Design/methodology/approach
It is assumed that the needle can move in the same or opposite direction of the free stream. Also the solid phase and fluid phase are in thermal equilibrium. The basic partial differential equations become dimensionless using a similarity transformation method. Moreover, problem coding is accomplished using the finite difference method. The emerging parameters are nanoparticles mass (0–40 gr), base fluid mass (100 gr), needle’s size (0.001–0.2), magnetic field parameter, velocity ratio parameter, radiation parameter and Prandtl number (6.2).
Findings
With help of the stability analysis, it is shown that always the first solutions are physically stable.
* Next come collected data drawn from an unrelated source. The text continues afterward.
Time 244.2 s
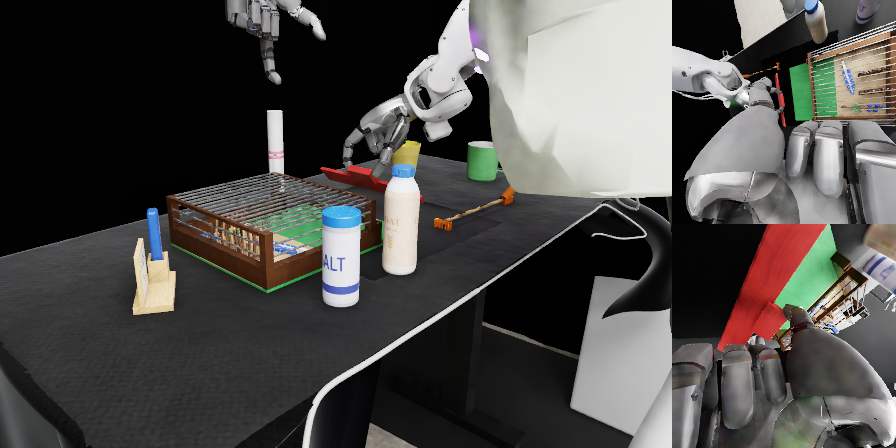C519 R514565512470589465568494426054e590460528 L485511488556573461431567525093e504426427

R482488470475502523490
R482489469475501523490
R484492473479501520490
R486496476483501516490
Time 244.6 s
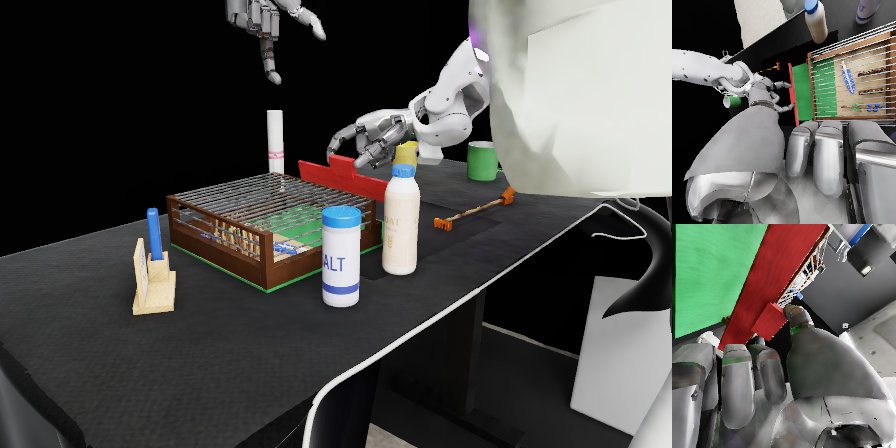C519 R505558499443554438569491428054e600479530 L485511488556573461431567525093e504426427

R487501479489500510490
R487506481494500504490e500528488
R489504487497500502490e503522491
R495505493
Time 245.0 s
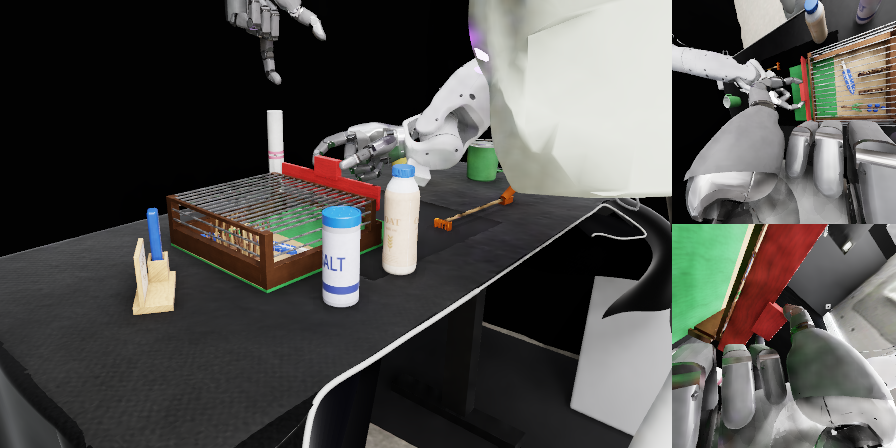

Results indicate that the magnetic parameter and the second nanoparticle’s mass limit the range of the velocity ratio parameter for which the solution exists. Besides, the magnetic parameter leads to decrease of quantities of engineering interest, i.e. skin friction coefficient and local Nusselt number.
Originality/value
To the best of the authors’ knowledge, no one has ever attempted to study the present problem through a mass-based model for hybrid nanofluid. Moreover, the dual solutions for the problem are new. Indeed, the results of this paper are purely original and the numerical achievements were never published up to now. Finally, the authors expect that the present investigation would be useful in hot-wire anemometer or shielded thermocouple for measuring the velocity of the wind, etc.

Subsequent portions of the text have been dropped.